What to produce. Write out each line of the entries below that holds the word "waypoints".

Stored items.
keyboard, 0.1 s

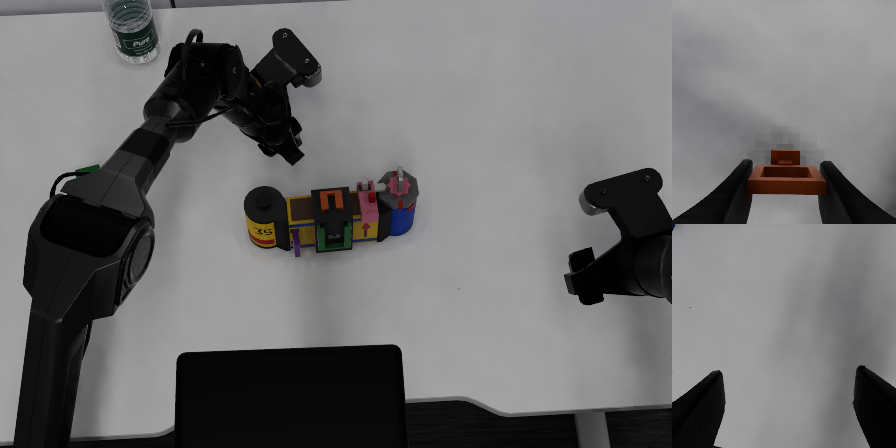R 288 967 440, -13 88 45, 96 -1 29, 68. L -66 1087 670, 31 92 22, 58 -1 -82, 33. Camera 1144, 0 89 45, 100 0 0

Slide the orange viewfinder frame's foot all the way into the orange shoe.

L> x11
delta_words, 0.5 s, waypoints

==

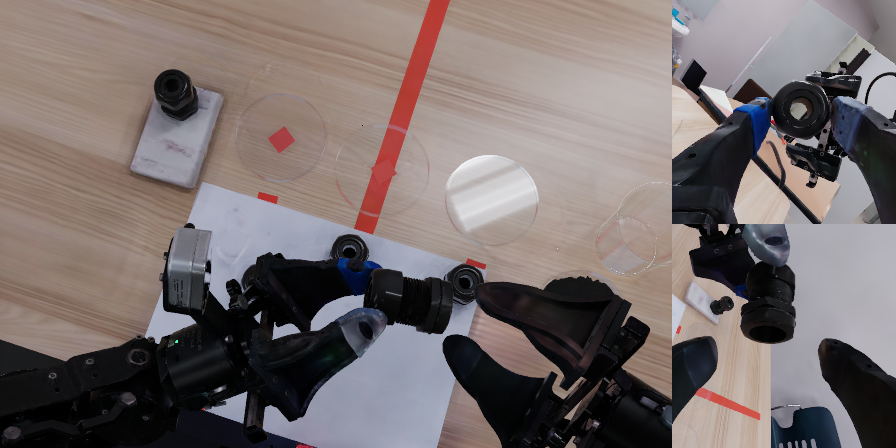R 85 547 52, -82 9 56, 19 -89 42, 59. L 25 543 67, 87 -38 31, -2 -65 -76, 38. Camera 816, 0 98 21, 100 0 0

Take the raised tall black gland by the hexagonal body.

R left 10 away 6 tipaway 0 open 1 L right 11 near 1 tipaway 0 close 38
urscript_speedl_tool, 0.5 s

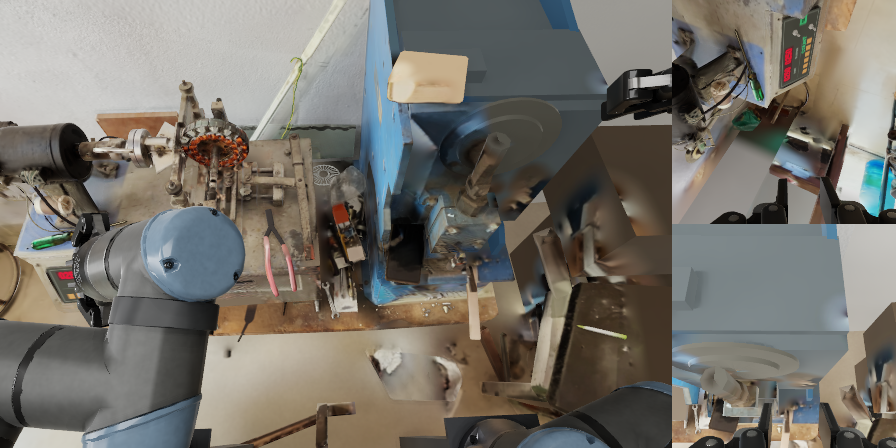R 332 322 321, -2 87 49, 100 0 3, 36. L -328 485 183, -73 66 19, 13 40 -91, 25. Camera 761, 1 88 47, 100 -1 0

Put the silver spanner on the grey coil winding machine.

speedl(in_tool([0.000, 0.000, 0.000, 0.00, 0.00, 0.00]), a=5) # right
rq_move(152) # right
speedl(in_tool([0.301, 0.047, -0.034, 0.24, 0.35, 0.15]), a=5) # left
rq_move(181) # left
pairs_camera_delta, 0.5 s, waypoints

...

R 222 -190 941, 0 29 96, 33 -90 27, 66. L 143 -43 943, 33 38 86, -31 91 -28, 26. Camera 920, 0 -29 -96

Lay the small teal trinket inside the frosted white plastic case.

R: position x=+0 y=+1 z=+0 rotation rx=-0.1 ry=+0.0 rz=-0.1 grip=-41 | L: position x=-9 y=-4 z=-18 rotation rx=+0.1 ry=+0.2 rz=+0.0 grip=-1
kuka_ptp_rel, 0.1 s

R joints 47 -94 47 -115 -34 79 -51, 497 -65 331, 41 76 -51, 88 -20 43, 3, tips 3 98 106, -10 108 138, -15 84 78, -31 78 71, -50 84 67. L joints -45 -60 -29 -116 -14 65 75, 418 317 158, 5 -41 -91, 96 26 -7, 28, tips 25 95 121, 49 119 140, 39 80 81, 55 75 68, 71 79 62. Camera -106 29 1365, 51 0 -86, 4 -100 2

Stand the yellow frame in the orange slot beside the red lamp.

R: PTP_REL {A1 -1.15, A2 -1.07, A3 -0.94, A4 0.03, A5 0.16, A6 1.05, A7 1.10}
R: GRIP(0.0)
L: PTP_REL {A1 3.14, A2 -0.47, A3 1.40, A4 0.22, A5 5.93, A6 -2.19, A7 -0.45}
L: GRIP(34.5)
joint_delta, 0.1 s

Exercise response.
delta_words, 0.5 s, waypoints
pairs_camera_delta, 0.5 s, waypoints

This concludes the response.